Services are evolving—From transactional to strategic
The services landscape is also transforming. Clients are no longer just buying words—they’re looking for strategic partners who can:
- Build custom AI translation pipelines
- Co-design multilingual UX flows
- Implement automated quality evaluation frameworks
- Enable centralized governance for decentralized content teams
Companies like Airbnb, SpaceX, and Glovo have worked with Translated to deploy hybrid models—where our AI-powered tools handle scale, and our 500,000+ vetted native-speaking professionals ensure quality, nuance, and compliance.
Research and regulation: Shaping the future responsibly
Finally, the translation industry is at the center of larger conversations around:
- AI transparency and explainability
- Cross-border content regulation
- Data privacy in multilingual environments
- AI for social good, including support for endangered languages
With initiatives like DVPS (Diversibus Viis Plurima Solvo), Translated is helping lead European efforts to advance multimodal, ethical AI. This €29M project explores foundational models that combine language, vision, and sensor data—paving the way for more human-aware, real-world AI systems.

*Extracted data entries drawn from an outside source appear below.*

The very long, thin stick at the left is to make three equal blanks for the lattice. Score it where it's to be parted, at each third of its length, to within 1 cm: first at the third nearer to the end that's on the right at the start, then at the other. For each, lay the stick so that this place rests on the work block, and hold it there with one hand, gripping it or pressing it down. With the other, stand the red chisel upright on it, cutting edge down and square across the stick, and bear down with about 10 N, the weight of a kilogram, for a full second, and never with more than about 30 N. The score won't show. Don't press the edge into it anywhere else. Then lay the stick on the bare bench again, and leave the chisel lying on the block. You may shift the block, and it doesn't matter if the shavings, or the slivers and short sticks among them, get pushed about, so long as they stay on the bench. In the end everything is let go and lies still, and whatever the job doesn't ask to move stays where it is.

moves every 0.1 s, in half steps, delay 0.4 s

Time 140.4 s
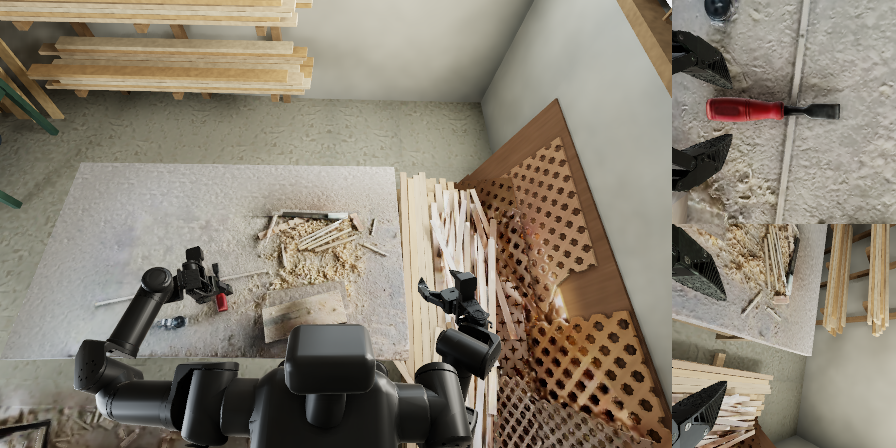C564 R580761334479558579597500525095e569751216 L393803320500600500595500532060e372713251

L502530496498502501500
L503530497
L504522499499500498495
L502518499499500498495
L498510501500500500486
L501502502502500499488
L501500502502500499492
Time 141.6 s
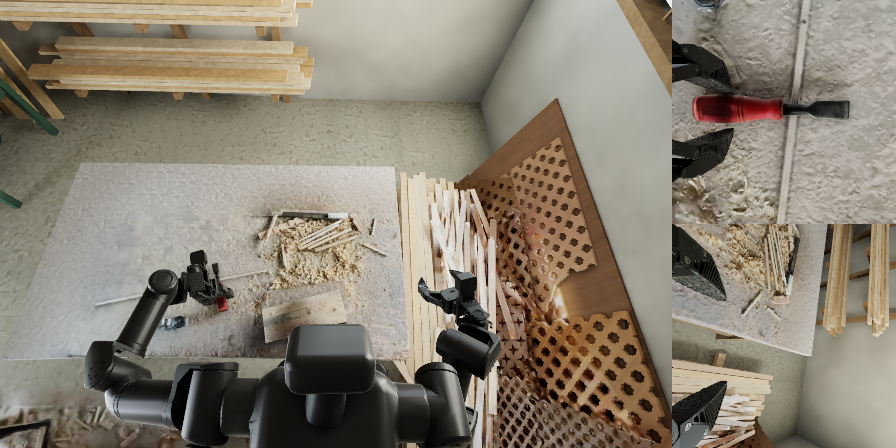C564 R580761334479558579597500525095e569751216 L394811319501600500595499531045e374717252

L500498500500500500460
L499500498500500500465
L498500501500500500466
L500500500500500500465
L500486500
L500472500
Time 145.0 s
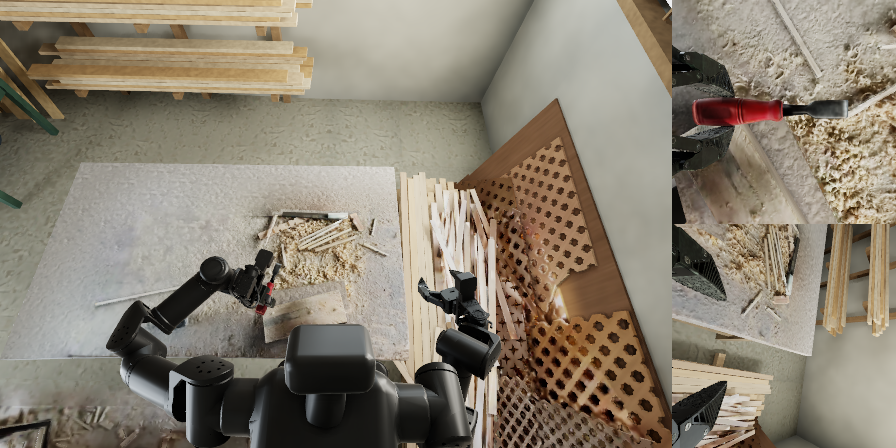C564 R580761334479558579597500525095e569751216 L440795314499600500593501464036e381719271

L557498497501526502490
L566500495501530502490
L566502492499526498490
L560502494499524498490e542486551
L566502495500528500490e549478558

Final thought: Translation is the infrastructure of global thinking
As a matter of fact, translation is more than a service—it’s a strategic infrastructure for global interaction. It enables:
- Brands to be understood without distortion
- Products to be used without friction
- Ideas to travel across borders
- Cultures to connect without losing their voice
At Translated, we’re proud to be shaping this future—one where technology serves meaning, and where translation is not just faster, but smarter, fairer, and more culturally fluent.